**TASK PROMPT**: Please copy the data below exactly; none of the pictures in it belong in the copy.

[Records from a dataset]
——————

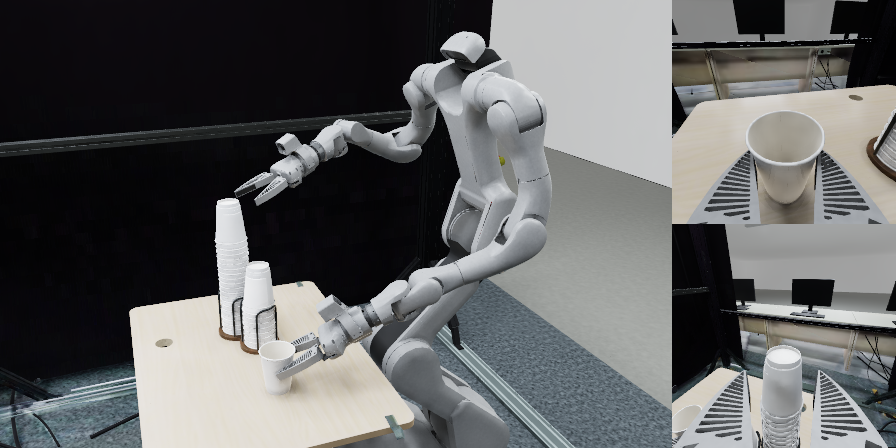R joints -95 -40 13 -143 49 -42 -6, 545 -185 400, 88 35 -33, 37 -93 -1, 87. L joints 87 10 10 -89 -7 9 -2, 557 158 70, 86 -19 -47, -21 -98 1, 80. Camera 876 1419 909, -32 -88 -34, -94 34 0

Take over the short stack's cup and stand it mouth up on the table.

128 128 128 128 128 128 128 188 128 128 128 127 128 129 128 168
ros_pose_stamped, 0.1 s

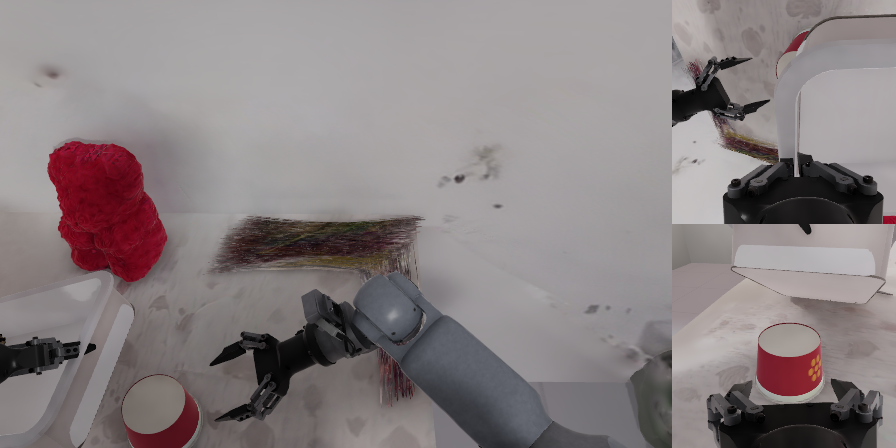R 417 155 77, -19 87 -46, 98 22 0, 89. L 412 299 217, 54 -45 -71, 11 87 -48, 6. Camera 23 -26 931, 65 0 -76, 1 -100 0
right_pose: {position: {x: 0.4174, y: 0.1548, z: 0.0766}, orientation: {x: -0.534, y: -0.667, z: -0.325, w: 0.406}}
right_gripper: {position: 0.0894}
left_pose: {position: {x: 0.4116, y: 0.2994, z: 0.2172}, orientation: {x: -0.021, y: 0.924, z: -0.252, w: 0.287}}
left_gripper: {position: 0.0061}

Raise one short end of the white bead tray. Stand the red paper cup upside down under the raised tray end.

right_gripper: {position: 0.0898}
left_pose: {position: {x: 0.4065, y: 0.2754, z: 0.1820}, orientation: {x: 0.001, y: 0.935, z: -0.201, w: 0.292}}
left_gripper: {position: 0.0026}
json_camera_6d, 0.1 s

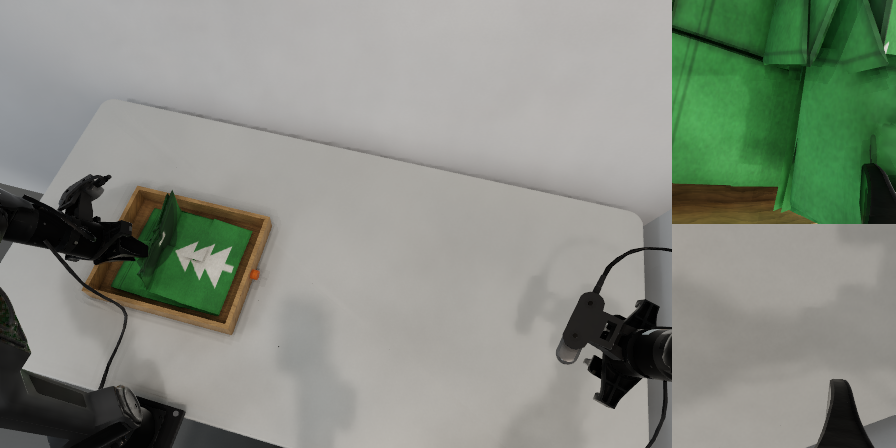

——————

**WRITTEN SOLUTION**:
R joints -95 -40 13 -143 49 -42 -6, 545 -185 400, 88 35 -33, 37 -93 -1, 87. L joints 87 10 10 -89 -7 9 -2, 557 158 70, 86 -19 -47, -21 -98 1, 80. Camera 876 1419 909, -32 -88 -34, -94 34 0

Take over the short stack's cup and stand it mouth up on the table.

128 128 128 128 128 128 128 188 128 128 128 127 128 129 128 168
ros_pose_stamped, 0.1 s

R 417 155 77, -19 87 -46, 98 22 0, 89. L 412 299 217, 54 -45 -71, 11 87 -48, 6. Camera 23 -26 931, 65 0 -76, 1 -100 0
right_pose: {position: {x: 0.4174, y: 0.1548, z: 0.0766}, orientation: {x: -0.534, y: -0.667, z: -0.325, w: 0.406}}
right_gripper: {position: 0.0894}
left_pose: {position: {x: 0.4116, y: 0.2994, z: 0.2172}, orientation: {x: -0.021, y: 0.924, z: -0.252, w: 0.287}}
left_gripper: {position: 0.0061}

Raise one short end of the white bead tray. Stand the red paper cup upside down under the raised tray end.

right_gripper: {position: 0.0898}
left_pose: {position: {x: 0.4065, y: 0.2754, z: 0.1820}, orientation: {x: 0.001, y: 0.935, z: -0.201, w: 0.292}}
left_gripper: {position: 0.0026}
json_camera_6d, 0.1 s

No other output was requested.